I have been asked a question in the data structure to remove any random node (only its address is known) using singly linked list.

For ex: Here is the linked list

A-->B-->C-->D-->E-->F---(null)

Suppose, address of C node is given. Remove this node without breaking the linked list. List will look like this after removal

A-->B-->D-->E-->F---(null)

Please let me know what is the logic for this?

You want to set the *next of B to D before you set *next of C to NULL and delete the node.

HTH,

Here you know only the address of C. How will you get the address of B (with the help of address of C) to point to D? If possible, please give the code snippet also.

Well you can always transverse the list to find it.

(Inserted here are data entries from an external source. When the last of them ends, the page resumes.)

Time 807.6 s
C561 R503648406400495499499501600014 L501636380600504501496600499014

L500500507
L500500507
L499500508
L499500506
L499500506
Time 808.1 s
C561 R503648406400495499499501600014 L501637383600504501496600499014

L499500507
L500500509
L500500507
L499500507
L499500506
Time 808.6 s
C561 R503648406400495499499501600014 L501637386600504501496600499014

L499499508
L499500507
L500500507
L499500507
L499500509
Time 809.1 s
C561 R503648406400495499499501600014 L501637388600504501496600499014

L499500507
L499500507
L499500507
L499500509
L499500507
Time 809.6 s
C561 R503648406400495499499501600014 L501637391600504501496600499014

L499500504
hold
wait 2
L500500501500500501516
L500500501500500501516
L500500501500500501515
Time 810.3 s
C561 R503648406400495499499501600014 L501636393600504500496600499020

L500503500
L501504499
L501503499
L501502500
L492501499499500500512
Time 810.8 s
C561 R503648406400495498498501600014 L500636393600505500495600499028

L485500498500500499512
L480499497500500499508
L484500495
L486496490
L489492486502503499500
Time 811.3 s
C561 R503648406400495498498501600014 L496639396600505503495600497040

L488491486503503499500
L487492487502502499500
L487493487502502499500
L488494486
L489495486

Traversing the list will be easy by using two pointers and delete the appropriate node. But, here you know only the address of the node which is going to be deleted. With the help of the address of node C, we have to delete node C and link node B and D. Do you know solution for this?

Well in other problems like this, we usually keep a current pointer and sometimes even a last pointer. Without gathering additional data like that it makes it kind of iffy. :D If it were a doubly linked list, we would have a previous pointer.

Traversing the list will be easy by using two pointers and delete the appropriate node. But, here you know only the address of the node which is going to be deleted. With the help of the address of node C, we have to delete node C and link node B and D. Do you know solution for this?
If you only know the address of 'C' then you cannot link node B to D. How could you without a pointer to B? B could be anywhere in the address space.

Viggy

there is one tricky way to do this..

A-->B-->C-->D-->E-->F---(null)

Now, in this list we have the address of C which has to be deleted.

We can copy the next node to the current node and then delete the next node.

Step 1: Copy the next node contents to the current node

A-->B-->D-->D-->E-->F---(null) // copy contents of D to C

Step 2:

A-->B-->D-->E-->F---(null) // now delete one copy of D, the original one


So we have deleted the node C, but internally we just have deleted its next node :)

Nice solution charansingh :thumb:

That actually should sever his purpuse perfectly. However, he must do a deep copy and not a shallow copy. Otherwise this will not work. What I mean is that you have to clone D and place the contents of D into the memory space of C, otherwise you are just pointing C -- > D and B will still point at where C should be.

I may have not explained that very clearly, basically I am not convinced that you can just place D in the memory address of C without doing a little work. But the algorithm for the solution (i.e. the idea of shifting D) is elegent enough.